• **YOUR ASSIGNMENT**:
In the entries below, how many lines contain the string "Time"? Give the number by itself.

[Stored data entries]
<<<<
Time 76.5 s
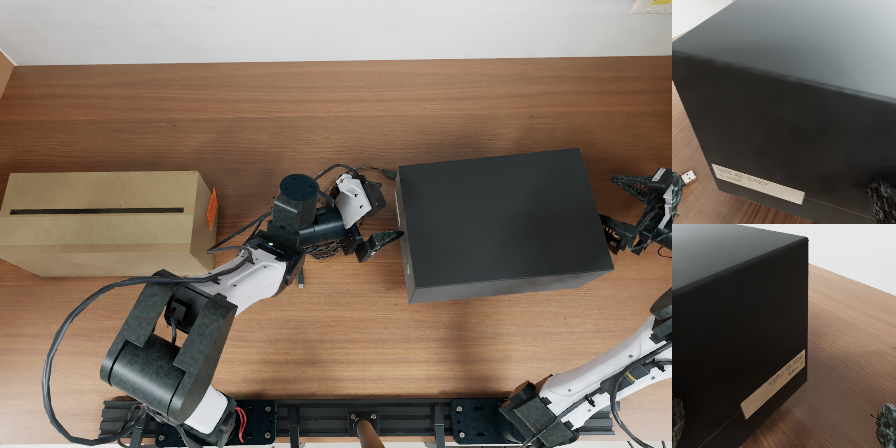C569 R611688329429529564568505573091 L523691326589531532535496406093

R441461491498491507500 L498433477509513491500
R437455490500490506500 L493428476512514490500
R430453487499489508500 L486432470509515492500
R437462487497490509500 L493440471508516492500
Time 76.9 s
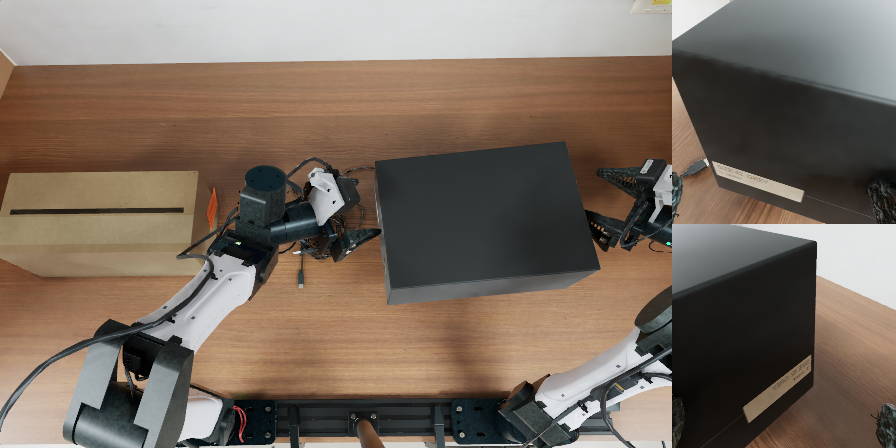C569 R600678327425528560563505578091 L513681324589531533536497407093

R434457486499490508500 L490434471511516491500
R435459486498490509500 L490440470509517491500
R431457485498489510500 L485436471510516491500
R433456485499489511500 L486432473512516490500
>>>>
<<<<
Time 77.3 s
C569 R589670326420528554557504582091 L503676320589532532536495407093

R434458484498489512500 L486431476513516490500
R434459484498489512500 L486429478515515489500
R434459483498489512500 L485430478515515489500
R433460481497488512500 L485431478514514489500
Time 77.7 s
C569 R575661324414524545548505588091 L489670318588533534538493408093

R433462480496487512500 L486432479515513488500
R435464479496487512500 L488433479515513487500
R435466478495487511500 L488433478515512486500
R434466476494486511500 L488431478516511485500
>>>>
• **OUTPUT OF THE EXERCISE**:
4